Monday, January 25, 2010

I am sitting here watching Georgia busy playing. She pushed herself in her walker over to the entry where she found my purse on a low shelf. She is pulling items out, one by one, and examining each thing like it is the most extraordinary thing that she has ever seen. Its moments like this when you realize how life is just one big discovery for a baby. Everything is new.

She has just found a chapstick. She twisted it around and was a bit surprised when the top half, the cover, came off in her hand. She peered inside the top and then stuck her finger in there. Then she looked in the bottom and saw that there was something inside. She has taken her finger and poked it in, pulled her finger out to examine it, and now has stuck her finger in her mouth, to taste whatever she found. She smacks her lips, turns the tube around one more time to see all the writing. Bangs it on the tray a few times and then checks back inside the tube to see if anything falls out. She puts the whole tube in her mouth once, pulls it out, and looks at it very closely again. Finally, she tosses it on the floor and reaches in my bag for another item.

You try to put yourself in the place of a baby. Imagine finding a bag full of fascinating objects, things that you had never seen in your entire life. You had no idea what purpose they serve. I try to imagine how exciting it would be to touch these things and wonder about them.

After having a baby around for awhile, you stop noticing how every day is something new. But moments like this are magic, when it is quiet enough and calm enough that I can appreciate and even participate a bit in her giant Discovery of Life. Its really fuzzy and just barely flitting around the edges of my memory, but if I try hard enough, I can almost remember that feeling. Being little and being mesmerized by something New.

I remember being about 8 months old and being left alone on the floor near the cupboards at my Grandfather's house, the cupboards without the old-fashioned latches, the ones that had a button you had to press to pop the latch. They were shiny metal and worn smooth from years of use. They made a nice 'thunk' sound when the latch popped. I remember sitting there and being totally absorbed, touching the latch and trying to open it myself.

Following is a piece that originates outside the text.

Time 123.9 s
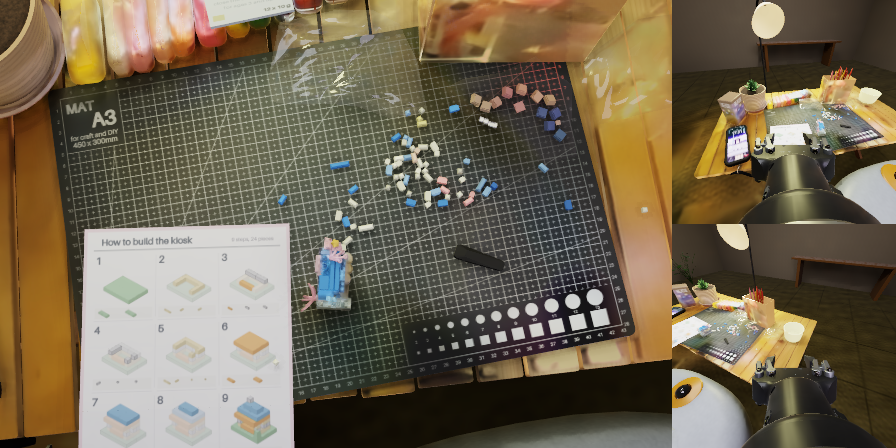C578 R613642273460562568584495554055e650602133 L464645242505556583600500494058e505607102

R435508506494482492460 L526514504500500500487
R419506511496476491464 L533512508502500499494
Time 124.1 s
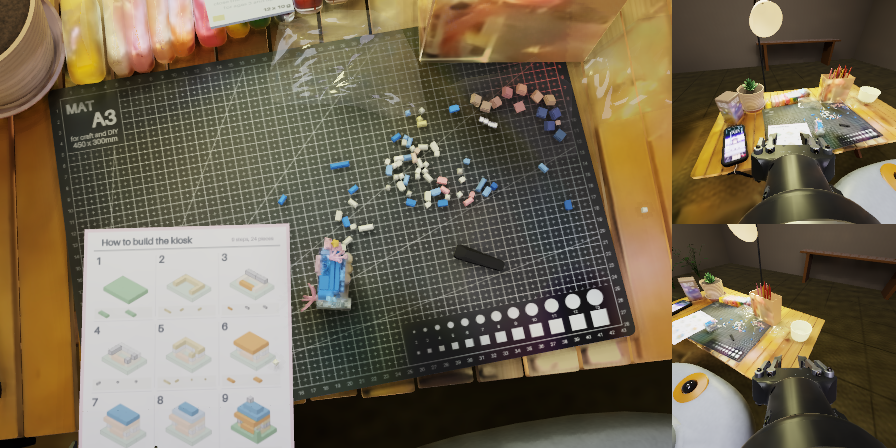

It makes me think about other memories from when I was really really young, and how they seem so disconnected. But maybe that is what a baby's mind is like- totally absorbed in one object or task and then an adult comes and scoops you up, and suddenly you find yourself somewhere else entirely, being handed some other object, and suddenly you are completely absorbed in this new item that has appeared. Sometimes when I see items that my mom had when I was a baby, I have strangly strong reactions. I glimpse a blanket in a stack on the shelf and I remember laying on the blanket and examining it, the way the yarn ties curl up and fuzz at the corner of each of the patchworks. I see a picture hanging at the end of the hall and I feel the ridges of its frame, bumping under my nails. I put Georgia in her pyjamas and, as I stand in my childhood bedroom with the pale green carpetting, I can feel my feet sweating against the rubbery bottoms of my footy pyjamas, the blue ones with the white plastic feet that matched my sister's red ones. I wander through the toy section trying to find Christmas presents for the girls, and the chemical smell of all the plastic reminds me of the gritty feel of the yellow plastic on the play shopping cart that I received for Christmas when I was two.

Its funny how these memories flash into my head, surprising me and at the same time feeling worn smooth, as if they had been touched every day for years. It makes my stomach tense up with excitement, thinking of all the other memories that must be lingering around the corner, just waiting for the right signal to jump out and say, 'Here I am.'

It makes me look at the girls every day and think, 'Will they remember this? How about this?' Which events from today are the ones that they will turn over and over again in their head as they fall to sleep, the ones that will come back to them when they are grown up and remembering. As I paste the pictures in their photo albums, I wonder if the photos will jog memories and they will remember how that day smelled. Or how the cake batter felt sticky on their faces. Or how the cold air pinched the insides of their noses.

And what I often ask myself is, why do I spend so much time printing out photos and carefully pasting them in the albums? Why is it so important to me to try and pin down all these moments, especially when I am constantly being impressed by how intense my childhood memories come back to me? Maybe its just the randomness of memory that worries me. It feels like I have no control over what disappears and what sticks. Maybe that is what the albums are for. Like this, I remember the girls' childhood exactly as I want to. I choose the pictures. I write the captions. The universe doesn't get to decide which day gets lost and which moment will haunt me.

Will it work?

1 comment:

M said...

My daughter is only 7 weeks old, and it's so amazing to watch a new human being become acquainted with the world. She's just starting to be able to see farther than a few feet, and each morning we snuggle in bed and watch the sun rise. She's totally taken by the orange glow of light that comes in through the slats of the blinds and casts itself on the floor. Each day she watches it wide-eyed like it's some kind of brilliant miracle. Which, of course, it is. And I watch her take it in like she's some kind of miracle. Which, of course, she is.